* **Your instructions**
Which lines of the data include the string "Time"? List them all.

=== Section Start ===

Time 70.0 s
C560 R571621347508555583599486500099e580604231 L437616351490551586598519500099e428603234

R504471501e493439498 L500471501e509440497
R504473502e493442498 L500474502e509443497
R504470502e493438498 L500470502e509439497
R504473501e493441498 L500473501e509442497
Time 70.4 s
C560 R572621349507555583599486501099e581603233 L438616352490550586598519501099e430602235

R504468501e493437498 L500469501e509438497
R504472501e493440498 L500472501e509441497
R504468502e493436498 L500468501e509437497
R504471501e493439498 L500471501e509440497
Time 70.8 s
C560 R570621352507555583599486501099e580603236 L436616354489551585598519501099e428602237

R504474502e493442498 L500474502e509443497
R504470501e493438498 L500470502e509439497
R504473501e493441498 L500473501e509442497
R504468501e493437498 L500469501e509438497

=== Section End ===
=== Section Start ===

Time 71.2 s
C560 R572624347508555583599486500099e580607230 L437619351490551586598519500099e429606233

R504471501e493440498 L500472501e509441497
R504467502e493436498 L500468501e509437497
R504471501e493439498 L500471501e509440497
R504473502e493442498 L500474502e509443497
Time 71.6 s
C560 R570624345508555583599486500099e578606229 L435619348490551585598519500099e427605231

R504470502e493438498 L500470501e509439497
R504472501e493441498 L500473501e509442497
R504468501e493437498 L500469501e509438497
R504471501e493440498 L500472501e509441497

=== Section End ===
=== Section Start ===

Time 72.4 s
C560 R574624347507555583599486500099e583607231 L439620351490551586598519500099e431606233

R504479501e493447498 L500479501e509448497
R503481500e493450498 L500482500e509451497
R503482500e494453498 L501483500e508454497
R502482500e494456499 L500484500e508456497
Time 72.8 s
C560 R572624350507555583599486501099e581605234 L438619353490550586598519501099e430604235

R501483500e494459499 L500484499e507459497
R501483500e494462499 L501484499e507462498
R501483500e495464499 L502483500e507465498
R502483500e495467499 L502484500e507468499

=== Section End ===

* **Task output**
Time 70.0 s
Time 70.4 s
Time 70.8 s
Time 71.2 s
Time 71.6 s
Time 72.4 s
Time 72.8 s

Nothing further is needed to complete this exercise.